Monday, 1 September 2014

Life's Purpose?

Once, in a time when there were heroes and these things happened, there was a growing boy, on the threshold of manhood. He was noble and full of energy and enthusiasm, ready to take on life as an adventure with its triumphs and difficulties, facing its challenges and fears. He was also very sincere in his desire to understand the nature of his calling and purpose, so his life would be put to good use. He thought about this for some time, then came to call on God, whom he saw as a friend and whose presence and guidance he never doubted.

God hears his call and responds to his sincerity. "Yes my son", he says, "How can I help you?" The young man explains his desire to understand his dharma, to set the course of his life correctly. God says to him, "That’s good, come with me", and he takes him to a very high place looking down between the clouds as it were. The young man sees a vast ocean with a beautiful ship sailing on it. God says, "There you are." The young man understands immediately and becomes very excited and can't wait to set off on his life's adventure. God sees his hurry and says, "There's something you should understand." But the young man is very impatient, so God says, "Well, remember whatever happens, always have faith." The young man says, "Yeah yeah" and is just too eager to get on with it. God smiles. The young man quickly makes his way to the ship. 

It's a beautiful ship and quickly he develops a love for everything about it. From the lowliest position he learns and masters everything and in the course of time through the development of courage, skill, intelligence and leadership he becomes the captain of his ship and earns the respect of his crew. And eventually his name is well-known on the seven seas.

In his life as a master mariner he has many adventures - of discovery, of battle and peace, of storms and calm, of long voyages and rewards in sheltered ports. Everything in a life on the sea he has experienced. 

One day he is standing on the deck watching the sun set, his face showing the experience of many years of adventure, and he is reflecting how life has been good to him, how he has followed his star so to speak. He hears and sees and knows everything about his ship and he feels well satisfied and is glad to have put his faith in God who has supported and sustained him. 

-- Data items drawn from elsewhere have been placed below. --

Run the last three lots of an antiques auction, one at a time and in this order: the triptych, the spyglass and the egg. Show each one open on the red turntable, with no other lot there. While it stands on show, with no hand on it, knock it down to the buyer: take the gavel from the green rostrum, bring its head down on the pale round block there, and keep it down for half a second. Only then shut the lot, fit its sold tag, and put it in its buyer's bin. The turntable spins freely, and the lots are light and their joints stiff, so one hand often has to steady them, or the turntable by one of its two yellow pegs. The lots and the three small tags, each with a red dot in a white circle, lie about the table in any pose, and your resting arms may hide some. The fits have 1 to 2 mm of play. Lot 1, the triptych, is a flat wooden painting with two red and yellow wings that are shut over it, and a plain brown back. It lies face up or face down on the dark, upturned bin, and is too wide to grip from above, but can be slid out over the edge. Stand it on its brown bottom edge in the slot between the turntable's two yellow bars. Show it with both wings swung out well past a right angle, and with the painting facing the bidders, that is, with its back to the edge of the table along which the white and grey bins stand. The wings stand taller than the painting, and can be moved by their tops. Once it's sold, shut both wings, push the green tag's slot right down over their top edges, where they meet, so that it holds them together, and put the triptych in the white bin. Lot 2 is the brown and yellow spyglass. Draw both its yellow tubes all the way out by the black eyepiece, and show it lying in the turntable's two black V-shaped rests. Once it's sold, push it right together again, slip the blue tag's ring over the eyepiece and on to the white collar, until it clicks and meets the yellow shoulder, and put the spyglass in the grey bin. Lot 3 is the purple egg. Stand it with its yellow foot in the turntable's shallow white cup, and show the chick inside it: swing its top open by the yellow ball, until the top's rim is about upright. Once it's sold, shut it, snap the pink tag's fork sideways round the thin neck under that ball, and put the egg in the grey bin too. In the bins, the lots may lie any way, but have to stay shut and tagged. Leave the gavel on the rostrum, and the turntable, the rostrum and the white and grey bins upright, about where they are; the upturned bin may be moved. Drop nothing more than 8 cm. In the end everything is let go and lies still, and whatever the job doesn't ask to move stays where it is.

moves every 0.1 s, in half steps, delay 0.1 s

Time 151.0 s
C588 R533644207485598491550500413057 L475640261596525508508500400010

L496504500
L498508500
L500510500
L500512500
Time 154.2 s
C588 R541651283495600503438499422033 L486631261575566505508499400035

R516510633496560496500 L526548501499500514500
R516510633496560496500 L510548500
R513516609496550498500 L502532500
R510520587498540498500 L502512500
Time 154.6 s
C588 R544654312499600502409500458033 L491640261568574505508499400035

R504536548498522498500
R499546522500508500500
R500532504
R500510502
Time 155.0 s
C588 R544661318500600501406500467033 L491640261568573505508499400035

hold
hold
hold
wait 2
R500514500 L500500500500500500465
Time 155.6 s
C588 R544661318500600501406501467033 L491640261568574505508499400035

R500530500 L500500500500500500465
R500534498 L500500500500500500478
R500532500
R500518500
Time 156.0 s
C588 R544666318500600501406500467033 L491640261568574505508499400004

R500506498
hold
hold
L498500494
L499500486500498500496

That night, seemingly out of nowhere, a most terrible storm blows up. The captain and the crew use every skill they know, but the storm utterly lays waste and destroys the ship. The captain survives. But clinging to the wreckage he hardly cares because he is so disillusioned and angry. In the storm he is yelling and screaming at God, "How could this happen? You told me to have faith in you. I did, and look what happened." God has been watching all the while, hears his call and says, "I told you to have faith." The captain is almost speechless, but says, "I did, you know I did, how could you do this, how could you let me down?" God replies, "Well, I had to do that.'' The captain is utterly bewildered. God smiles with great love and affection and says, "I tried to explain but you had made your choice. When I said, 'There you are', I didn't mean the ship, I meant the ocean."

Though there is individuality with dreams to achieve and obligations to fulfil, there should also be an awareness of the ultimate purpose of life: to know one's true nature. Become the master mariner but never lose sight of the aim through the means. When the time is right it will all be left behind. 

There are a few thoughts to consider within the story itself. But also consider these unasked questions:

  1. The god he spoke to was going to tell the young man that he was not the ship but the ocean, but the young man's impatience wouldn't allow it. Even if he had heard it, would he have listened?
  2. Suppose at some stage a 'wise man' on the ship had told him he was not the ship but the ocean, how would he have reacted then? Early in life, later in life? How would we react?
  3. If there is no previous knowledge at all, no friendly intervention that tries to enlighten us, how then do we react when the storm hits?

Lack of knowledge and understanding, or having the knowledge and not acting accordingly, is what the yogis call avidya, ignorance.

Yoga, meditation, is to realize the nature of avidya by confronting it squarely with unblinking eye, seeing it for what it is. Only then can the nature of wisdom, the truth behind the appearance, be seen for what it is.